If you are referring to a 3rd-Party proxy (e.g. Microsoft ISA or generic Squid proxy for example that you want to send after you send to the Zscaler proxy), you would configure that in the ZIA Admin Portal as described here. That will forward to a second proxy, but for performance, compatibility, and complexity issues, it’s not a best practice, but good for a transition from older legacy technology to the zero trust exchange approach Zscaler offers.

So, I guess the question is: what is “my_proxy” in your trace? 3rd-Party proxy solution? If so, the procedure below is what you are looking for and not the forwarding method in the Mobile Portal.

1 Like

Thank you for your answer.
Yes i’m using squid proxy on the gateway.

I had already followed instructions in the link you gave me, but something seems go wrong.

I’ve opened a ticket with assistance, but thank you again for taking time.

No problem. Hope it helps and I’m sure support can walk you through the process again and figure out what the issue is.

BTW: I did notice one area that may be a simple fix. Are you sure the gateway.zscaler.net is the right URL based on your cloud. If you do an ip.zscaler.com will tell you which cloud you are accessing.
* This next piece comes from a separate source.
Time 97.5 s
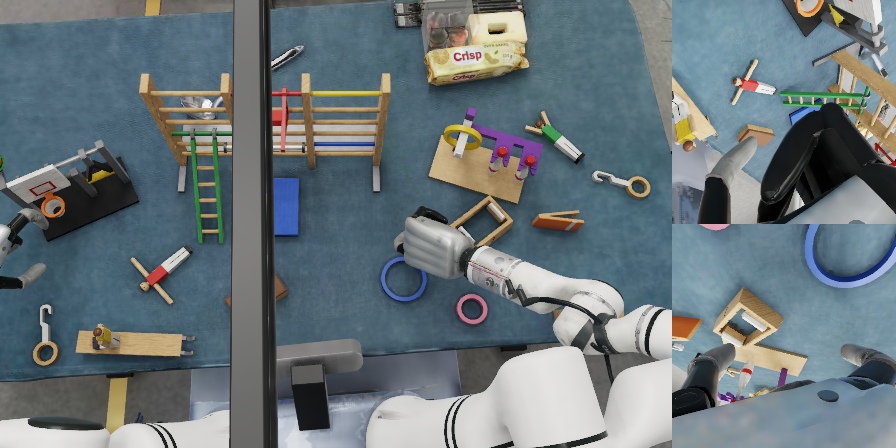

For instance, if it said: You are accessing the Internet via Zscaler Cloud: Los Angeles in the zscalertwo.net cloud, you would enter: ${gateway.zscalertwo.net}

I think gateway hosts are geolocalizing the host requesting. zscalertwo is imho a backup of zscaler.net.

~$ for host in gateway.zscaler.net gateway.zscalertwo.net; do printf "%s : %s\n" $host $(dig +short "$host"); done
gateway.zscaler.net : 165.225.76.40
gateway.zscalertwo.net : 165.225.76.41

So this range is for France. But if you do the same from your PC (or just ping them if you don’t have dig on your PC), you will get IP in the range of your geographic area.